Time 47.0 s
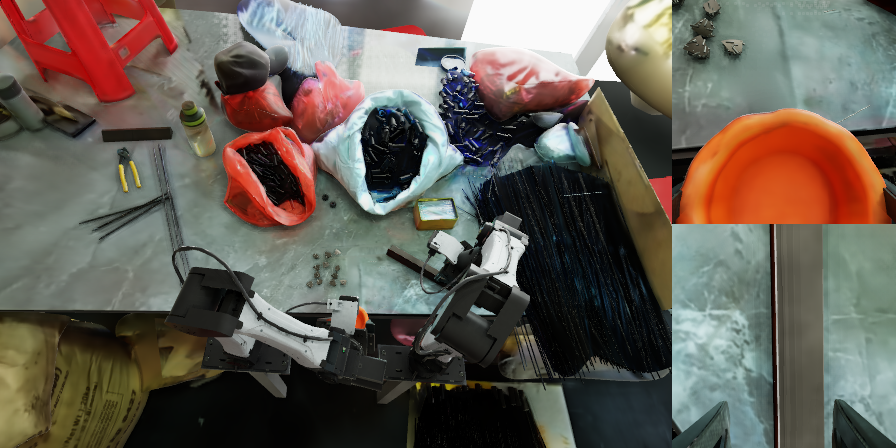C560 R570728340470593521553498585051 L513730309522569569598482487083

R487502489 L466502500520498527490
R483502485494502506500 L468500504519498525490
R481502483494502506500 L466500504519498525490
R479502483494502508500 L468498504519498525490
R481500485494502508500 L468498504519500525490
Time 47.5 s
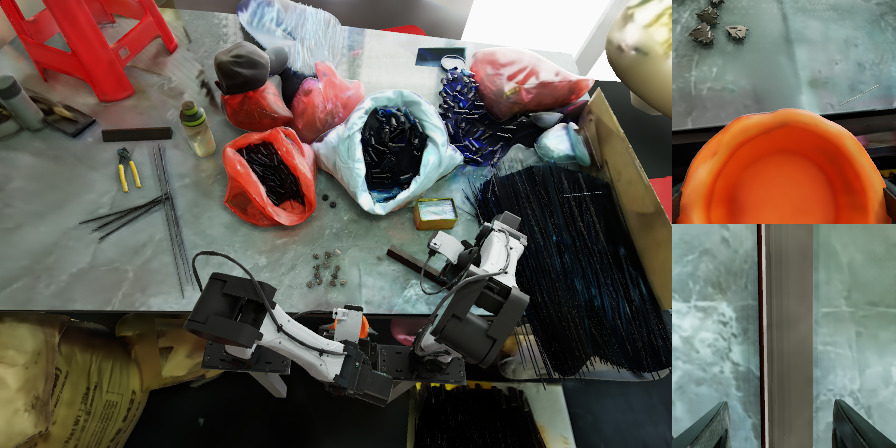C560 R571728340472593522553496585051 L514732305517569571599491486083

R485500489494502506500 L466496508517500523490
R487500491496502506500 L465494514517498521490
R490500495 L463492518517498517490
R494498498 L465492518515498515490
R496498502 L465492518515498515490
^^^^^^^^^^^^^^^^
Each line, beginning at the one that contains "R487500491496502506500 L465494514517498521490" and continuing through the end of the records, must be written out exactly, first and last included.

R487500491496502506500 L465494514517498521490
R490500495 L463492518517498517490
R494498498 L465492518515498515490
R496498502 L465492518515498515490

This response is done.